In the late eighteenth century, the philanthropist and social reformer, John Howard, devoted himself to the task of ridding disease from the penal systems in Britain and across Europe. He visited prisons and plague hospitals (lazarettos) and worked tirelessly for the human rights of prisoners and the incarcerated. His books, The State of the Prisons (1777), and The Lazarettos of Europe (1789), were powerful statements in the general move towards social reform. John Howard Visiting a Lazaretto is one of a group of works by Romney to support and celebrate the efforts of Howard. While Howard never sat for a Romney portrait, the drawings are now considered powerful historical statements in themselves.

Historian Nicholas Robbins writes, "Romney was one of the most successful portrait painters in Georgian London. His paintings were sought after for the healthful, prosperous glow they imparted to their subjects. The valuable, and unremarkable, quality of individuality found in his portraits emerged against the backdrop of the eighteenth century's radically unequal social world - and in private, Romney reflected upon this economic and social misery. [...] Romney's drawings - rapid, experimental, often enigmatic - which recorded the artist's ideas for these and other painting projects". The Abbot Hall Gallery adds, "Howard exposed the horrific conditions experienced during prison and hospital visits in his book 'The Lazarettos of Europe' [...] one year before the author himself succumbed to jail fever in the Ukraine. [In Romney's drawing] Howard is shown emerging from a dark arch, his hands held up in horror, as the jailer (far left) recoils in fear of his accuser. At the right a woman dies in the arms of a fellow prisoner; and, in the centre, others appear shackled and seemingly deranged as a result of their ordeals. The impassioned style of the drawing is typical of Romney's later works, but it is unclear as to whether the sketch was intended as a study for a painting".

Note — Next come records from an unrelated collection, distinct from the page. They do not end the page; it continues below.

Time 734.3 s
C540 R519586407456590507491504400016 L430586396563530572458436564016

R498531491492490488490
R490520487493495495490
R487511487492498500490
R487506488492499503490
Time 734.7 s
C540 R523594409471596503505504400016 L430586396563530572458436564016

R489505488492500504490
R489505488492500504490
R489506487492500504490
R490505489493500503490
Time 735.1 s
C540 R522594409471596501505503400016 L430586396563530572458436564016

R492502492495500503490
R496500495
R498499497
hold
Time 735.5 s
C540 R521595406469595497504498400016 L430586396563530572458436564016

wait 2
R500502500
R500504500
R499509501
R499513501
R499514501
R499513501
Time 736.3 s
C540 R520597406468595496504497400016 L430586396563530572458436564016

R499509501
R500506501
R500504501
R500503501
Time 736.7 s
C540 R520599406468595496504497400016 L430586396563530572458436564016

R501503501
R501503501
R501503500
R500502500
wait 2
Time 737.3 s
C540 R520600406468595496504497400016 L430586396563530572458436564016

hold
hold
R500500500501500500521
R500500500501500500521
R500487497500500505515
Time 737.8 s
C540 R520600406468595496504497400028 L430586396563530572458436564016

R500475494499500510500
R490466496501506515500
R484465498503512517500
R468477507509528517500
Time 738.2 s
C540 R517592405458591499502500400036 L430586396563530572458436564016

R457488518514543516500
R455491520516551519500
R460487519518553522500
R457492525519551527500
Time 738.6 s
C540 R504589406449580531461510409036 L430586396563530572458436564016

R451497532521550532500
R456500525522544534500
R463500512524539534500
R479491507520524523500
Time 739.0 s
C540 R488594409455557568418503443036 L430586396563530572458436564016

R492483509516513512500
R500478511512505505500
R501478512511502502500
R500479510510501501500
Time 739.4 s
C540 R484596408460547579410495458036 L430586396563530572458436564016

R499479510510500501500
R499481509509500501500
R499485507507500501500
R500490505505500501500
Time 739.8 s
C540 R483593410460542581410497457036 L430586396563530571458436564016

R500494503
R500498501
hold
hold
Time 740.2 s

Pen and ink over pencil - Abbot Hall Art Gallery, Kendal, Cumbria, UK

c. 1791

Portrait of Brigadier-General Lawrence Nilson

Brigadier-General Lawrence Nilson was an officer in the East India Company Bombay Army. In the portrait, Nilson is seen in three-quarter length pose, with his right arm bent, hand on hip, holding the hilt of a sword, while his left arm hangs down at his side -holding his hat near his thigh. He wears the red uniform of the Engineers' Regiment of the Bombay Residency. Romney's portraits usually featured romantic atmospheric backgrounds and here uses mottled red, grey, and black, to give the appearance of a storm brewing over a sea at twilight, intended to recall the sort of environment in which Nilson would have sailed. As was typical of Romantic-era art, the dramatic forces of nature present in the scene were linked with the turbulent drama men like Nilson faced as they made their way toward foreign enemies in faraway lands.

Curator Jon Sleigh has delved further into what he calls the "power paunch" in much eighteenth-century European portraiture, recognizing large stomachs on powerful men as a "potent, wealthy and aggressive visual form of male dominance". He writes, the subject "bristles with rigid authority as he stares back at us, his posture deliberate, self-aware and confident. Powdered hair, crisp white linen and opulent red regimentals frame a military man who dominates the canvas in erect pride. Humanism and sensory awareness are achieved by Romney in the face - red flushed cheeks demonstrate perhaps exertion, or more broadly the sitter's health. [...] The curve of the lower torso is captured vividly in the composition - neither the brigadier nor Romney make any effort to conceal the stomach. Far from it, the stomach arguably dominates the composition, pushed out towards us in aggressive prominence [...] Military aggression, imperial wealth, control, and by extension colonialism, plays out in the brigadier's physicality. Arguably, his stomach is visually as weaponised as the sword at his side".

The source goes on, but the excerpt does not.